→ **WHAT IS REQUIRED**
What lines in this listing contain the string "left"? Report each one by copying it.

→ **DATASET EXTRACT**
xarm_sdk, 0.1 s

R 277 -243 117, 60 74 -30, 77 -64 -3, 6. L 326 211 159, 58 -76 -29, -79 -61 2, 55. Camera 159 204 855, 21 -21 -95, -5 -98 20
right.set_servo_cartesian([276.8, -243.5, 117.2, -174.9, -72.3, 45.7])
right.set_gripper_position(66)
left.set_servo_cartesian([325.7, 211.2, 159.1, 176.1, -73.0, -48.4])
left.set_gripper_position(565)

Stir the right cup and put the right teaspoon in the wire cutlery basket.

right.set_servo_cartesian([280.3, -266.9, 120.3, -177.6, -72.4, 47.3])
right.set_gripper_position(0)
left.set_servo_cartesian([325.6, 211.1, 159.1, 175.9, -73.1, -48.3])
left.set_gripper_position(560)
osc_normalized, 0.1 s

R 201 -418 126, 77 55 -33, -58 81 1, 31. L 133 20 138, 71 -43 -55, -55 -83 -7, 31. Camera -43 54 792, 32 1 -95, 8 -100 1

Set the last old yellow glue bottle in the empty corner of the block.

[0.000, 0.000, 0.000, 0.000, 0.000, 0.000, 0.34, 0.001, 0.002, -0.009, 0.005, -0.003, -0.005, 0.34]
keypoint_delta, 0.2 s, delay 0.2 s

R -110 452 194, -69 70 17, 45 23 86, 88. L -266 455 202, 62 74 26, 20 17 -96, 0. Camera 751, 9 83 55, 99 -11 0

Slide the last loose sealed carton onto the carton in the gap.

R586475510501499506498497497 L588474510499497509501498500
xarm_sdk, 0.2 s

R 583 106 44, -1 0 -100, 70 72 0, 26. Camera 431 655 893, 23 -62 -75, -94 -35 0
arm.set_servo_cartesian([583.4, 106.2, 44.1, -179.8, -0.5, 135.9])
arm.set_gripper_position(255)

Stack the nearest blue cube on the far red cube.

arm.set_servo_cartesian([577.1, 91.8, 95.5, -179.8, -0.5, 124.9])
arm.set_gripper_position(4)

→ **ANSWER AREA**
left.set_servo_cartesian([325.7, 211.2, 159.1, 176.1, -73.0, -48.4])
left.set_gripper_position(565)
left.set_servo_cartesian([325.6, 211.1, 159.1, 175.9, -73.1, -48.3])
left.set_gripper_position(560)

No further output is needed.